Compositional ICS on histogram data

Code

library(tidyverse)
library(dda)
library(compositions)

data(vietnam_temperature)
data(vietnam_regions)
selected_years <- 2013:2016

hist_zeroreplace <- function(x) {
  N <- sum(x$counts)
  n <- length(x$counts)
  dl <- rep(1 / N, n) # Detection limit
  setNames(c(compositions::zeroreplace(x$density, dl)), x$mids)
}

vnth <- vietnam_temperature |>
  filter(year %in% selected_years) |>
  filter(region %in% c("NMM", "RRD") | province %in% c("ANGIANG", "BACLIEU")) |>
  left_join(vietnam_regions, by = c("region" = "code")) %>%
  mutate(region = name) |>
  arrange(region, province) |>
  select(!c(t_min, name)) |>
  mutate(t_max = lapply(t_max, function(x) {
    hist(x,
      seq(min(unlist(t_max)), max(unlist(t_max)), length.out = 12),
      plot = FALSE
    )
  })) |>
  mutate(t_max = lapply(t_max, hist_zeroreplace)) |>
  unnest_wider(t_max, names_sep = ".")

t_max_ilr_ics <- vnth |>
  select(starts_with("t_max")) |>
  acomp() |>
  ilr() |>
  ICS(center = TRUE)

vnth |>
  cbind(as_tibble(t_max_ilr_ics$scores)) |>
  ggplot(aes(IC.1, IC.2,
    label = seq_len(nrow(vnth)), color = region, shape = NA
  )) +
  geom_point() +
  geom_text() +
  coord_fixed() +
  guides(shape = "none")

Figure 9: First two invariant coordinates coloured by region.
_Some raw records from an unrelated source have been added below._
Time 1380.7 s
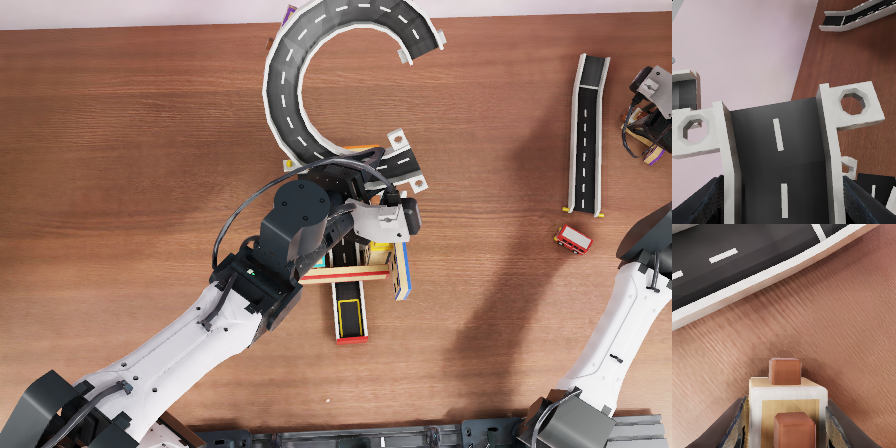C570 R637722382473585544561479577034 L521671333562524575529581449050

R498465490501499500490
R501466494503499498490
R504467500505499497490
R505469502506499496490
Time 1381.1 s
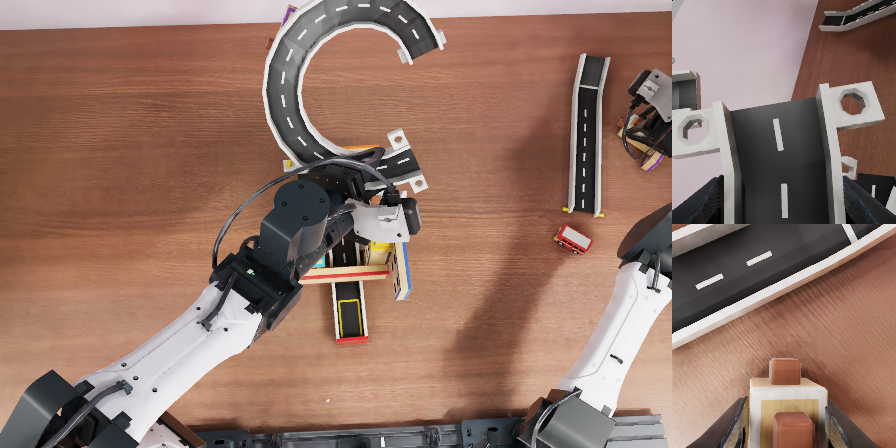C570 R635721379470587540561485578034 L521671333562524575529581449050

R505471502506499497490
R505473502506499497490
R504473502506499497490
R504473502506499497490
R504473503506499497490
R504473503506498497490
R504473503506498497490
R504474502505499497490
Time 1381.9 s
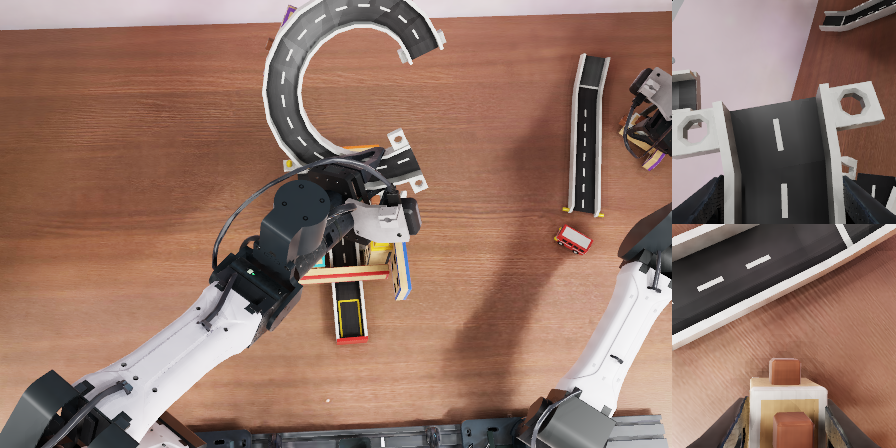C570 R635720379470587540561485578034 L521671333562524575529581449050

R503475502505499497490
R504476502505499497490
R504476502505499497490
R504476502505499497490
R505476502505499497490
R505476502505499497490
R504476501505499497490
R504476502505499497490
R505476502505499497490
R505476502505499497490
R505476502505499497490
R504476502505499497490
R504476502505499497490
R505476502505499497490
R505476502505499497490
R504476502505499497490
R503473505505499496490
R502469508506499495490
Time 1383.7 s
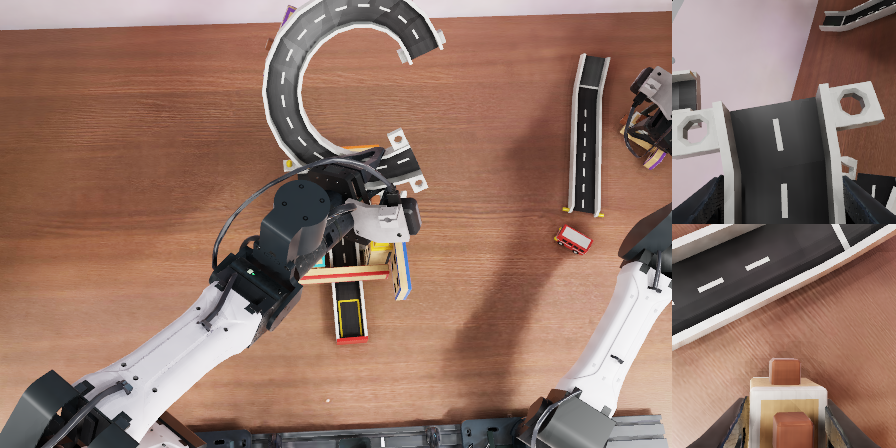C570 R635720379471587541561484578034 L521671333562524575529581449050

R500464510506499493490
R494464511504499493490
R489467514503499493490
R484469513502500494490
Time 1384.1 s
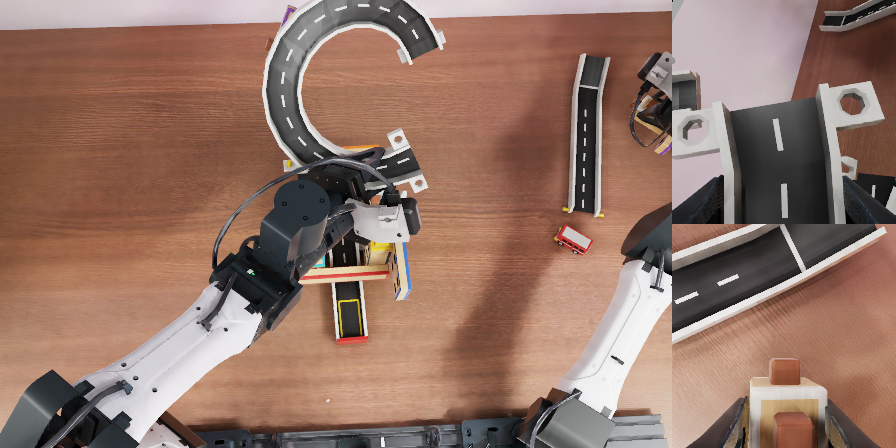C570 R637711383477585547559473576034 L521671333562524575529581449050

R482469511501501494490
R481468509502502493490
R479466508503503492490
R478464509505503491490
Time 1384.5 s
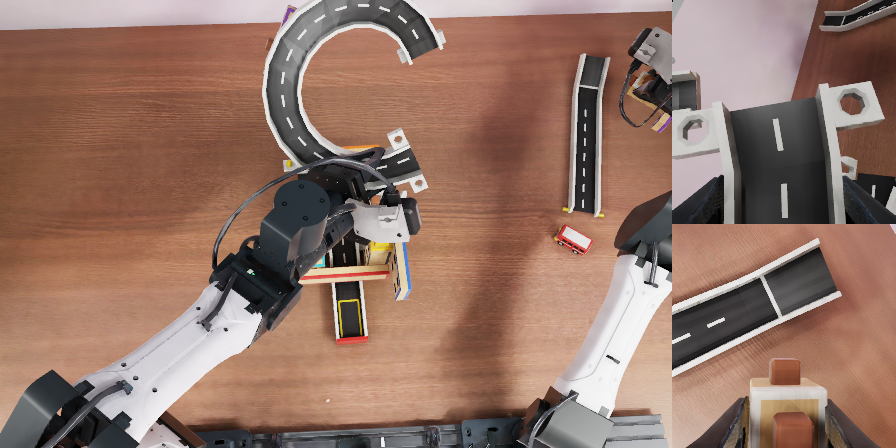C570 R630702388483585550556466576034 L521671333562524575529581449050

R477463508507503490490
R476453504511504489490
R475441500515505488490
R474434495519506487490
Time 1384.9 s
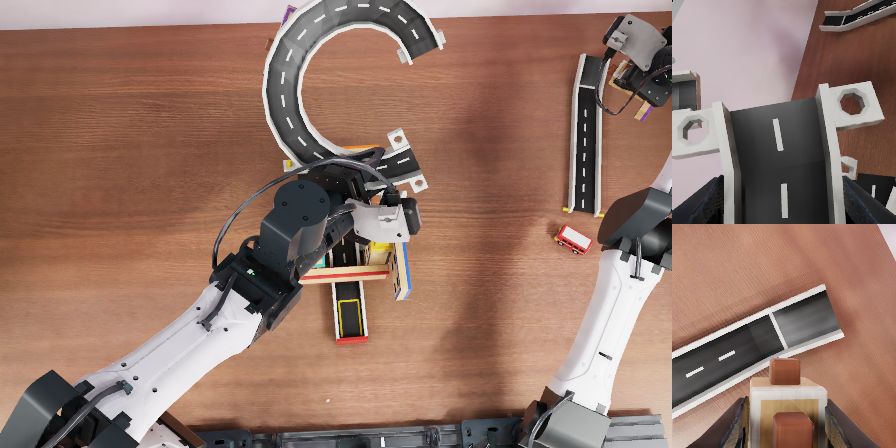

Bayes space and CB-splines

Source: Van Den Boogaart, Egozcue, and Pawlowsky-Glahn (2014) and Machalová et al. (2021).

\(P = \frac1{\lambda(I)} \lambda\) uniform probability measure over \(I=[a,b]\).
\(L^2_0 (P) = \{ f \in L^2 (P) | \int_I f \mathrm dP = 0 \}\) is a separable Hilbert space.
Centred log-ratio transform \(\operatorname{clr}: p \in \mathbb R^I \mapsto \log(p) - \int_I \log(p) \mathrm dP\) (if it exists)
Bayes space \(B^2 (P) = \{ \operatorname{clr}^{-1} (\{f\}), f \in L^2_0 (I) \}\) inherits the separable Hilbert space structure of \(L^2_0 (P)\). Each equivalence class contains a density function defined almost everywhere.
B-splines basis \(B=(B_i)_{-q \leq i \leq k}\) of \(\mathcal S_{q+1}^\Delta (I) \subset L^2 (P)\), the subspace of polynomial splines on \(I\) of order \(q+1\) and with knots \(\Delta\).
ZB-splines basis \(Z=(Z_i)_{-q+1 \leq i \leq k-1} = \left(\frac{\mathrm d B_i}{\mathrm dx}\right)_{-q+1 \leq i \leq k-1}\) of \(\mathcal Z_q^\Delta (I) = \mathcal S_q^\Delta (I) \cap L^2_0 (P)\)
CB-splines basis \(C = (C_i)_{-q+1 \leq i \leq k-1} = (\operatorname{clr}^{-1} (Z_i))_{-q+1 \leq i \leq k-1}\) of \(\mathcal C_q^\Delta (I)\) which is a Euclidean subspace of \(B^2 (P)\) of dimension \(p=k+q-1\).